This production asks whether genius can be taught. The real question is what is genius and is it genius if it can be so easily mimicked.
In Jesse Briton’s A Pupil, Lucy Sheen stars as Ye, a disgraced violinist who after an accident is on the verge of ending it all. She no longer plays and seemingly has nothing to live for until Simona (Flora Spencer-Longhurst), a Russian billionaire’s daughter with no musical training and ear for music, like a violin Little Voice comes into her life via her old classmate, friend and at times rival Phyllidia played by Carolyn Backhouse.
Simona fights against her father’s desire to see her attend a fine music school and her own relationship with music as Ye and Phyllidia are the angel and devil on her shoulder. Ye, burnt out by her success and talent tells her to avoid the formal music route and Phyllidia who despite her mediocre talent has found a successful career in the school and wants Simona and the money her father brings to benefit the school.
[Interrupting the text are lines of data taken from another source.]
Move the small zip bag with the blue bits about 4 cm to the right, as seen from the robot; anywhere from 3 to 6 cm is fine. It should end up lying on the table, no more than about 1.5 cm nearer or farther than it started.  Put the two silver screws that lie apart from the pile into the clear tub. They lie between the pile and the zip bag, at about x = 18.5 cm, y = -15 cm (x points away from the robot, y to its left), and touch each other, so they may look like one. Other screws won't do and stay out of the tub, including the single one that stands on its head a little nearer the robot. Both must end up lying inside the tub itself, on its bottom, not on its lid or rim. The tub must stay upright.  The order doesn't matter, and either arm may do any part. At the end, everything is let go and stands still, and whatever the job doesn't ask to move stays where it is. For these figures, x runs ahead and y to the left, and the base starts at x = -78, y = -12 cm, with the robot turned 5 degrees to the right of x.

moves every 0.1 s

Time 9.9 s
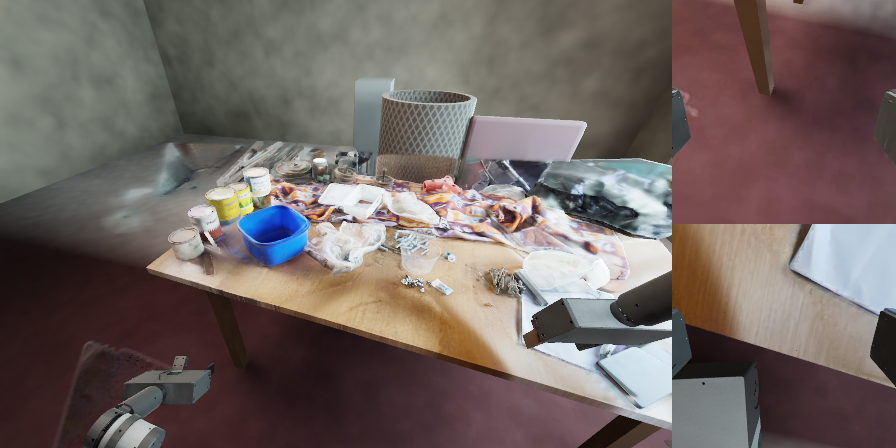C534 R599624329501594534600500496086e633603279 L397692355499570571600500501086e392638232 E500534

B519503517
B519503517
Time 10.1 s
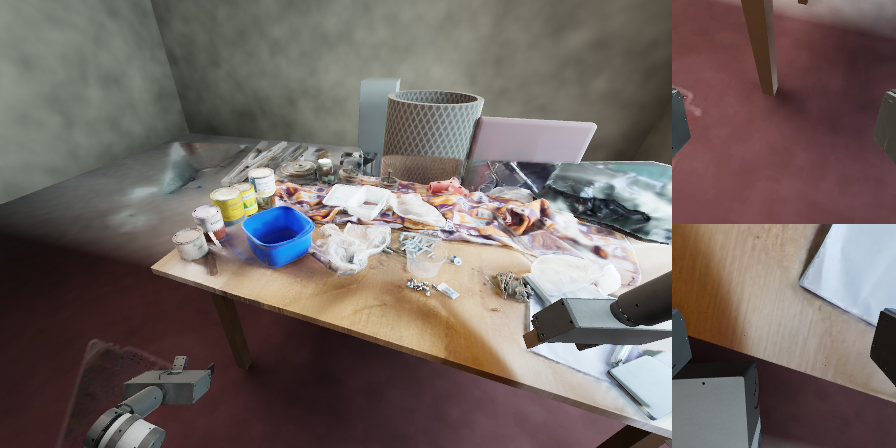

It is an odd production I applaud the casting of Sheen whose hard exterior cannot contain her broken body and soul but the lack of background about Ye was incredibly disappointing. The immigrant story of a child protege brought over to a new country only to throw that opportunity away is fascinating and not presented here. We never find out what burned her out, there is no real sense of time and place and it distracts from some strong performances from Sheen and Backhouse as the steely frenemy who rejoices in the fact she is living a better life than her former classmate but knows she never had the talent to deserve it.
Flora Spencer-Longhurst skilled violin playing is entertaining and the play would be lacking without it but do we need to hear so much of it at the expense of a story. I felt for Melanie Marshall, a great comic actress lumbered with a secondary character who provides no benefit except to chastise Ye and it feels at odds with the classy performances of Sheen, Spencer-Longhurst and Backhouse. Britton’s writing is so focused on a weak story about that it fails to develop the characters backstories. Character and story go hand in hand and the music is a distraction from a story that feels like it is in its first draft. I think there is a good play about relationships, women and music amongst this but this felt like it had been written for 4 men and hastily adapted without considering the issues Ye would have faced as a Chinese woman in a foreign land.
The deconstructed violin set from Jessica Stanton is strong but I am not sure if Jessica Daniel’s direction is suited to in the round, much was missed by the audience and a play about classical music deserves classical staging and a better understanding of characters.